Northwestern Administration Gets Caffeine Rush, Excitedly Re-Allocates $3.75 Billion to Intangible Buzzwords
There was reportedly a “Super Scholastic Brainstorm” which consisted of several administrative members pacing around the presidential office enthusiastically pitching ideas. Reports have confirmed that the group members were thinking of ideas so fast that they did not even have time to write them all down.

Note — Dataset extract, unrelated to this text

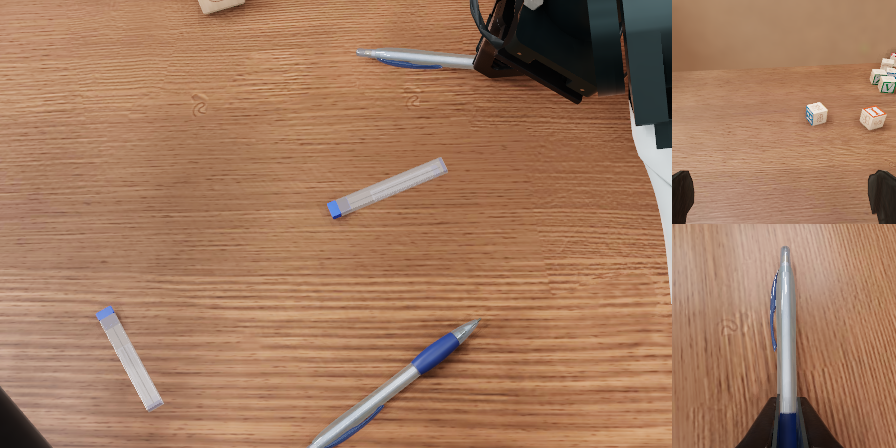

Chris Combe and Adam Karr, two Co-Chairs of the initiative, reportedly consumed the most caffeine yesterday morning. Combe stated the campaign “seeks to build on the best of Northwestern and expand our extraordinary work on an even broader and deeper scale.” No explicit details were provided but the two men summed up four of the most important initiatives for which the money should be allocated, including 1.2 billion dollars to “Discovery and Creativity,” and 225 million dollars to “Global Connections.” To further justify the cost, descriptive terms like “global hub,” and “renovation and transformation,” were used liberally.
We sat down with one of the administrative members for insight on how the group arrived at the name “We Will. The Campaign For Northwestern.” He excitedly and rapidly recollected their progress: “It came so naturally. We kept talking about all these things we were going to do to have the best school ever. One of us would pitch something like ‘we need more research, innovation and entrepreneurship, performance and collaborative learning,’ and we’d all chant ‘We will!’ Everything was fair game!”
Thankfully, the administration is not going to charge the students, as the money will come exclusively from alumni donations. Unfortunately, tuition is still anticipated to rise by 4%, but the number is menial so long as the ‘Cats of 2020 enjoy immeasurable collegiate ideals.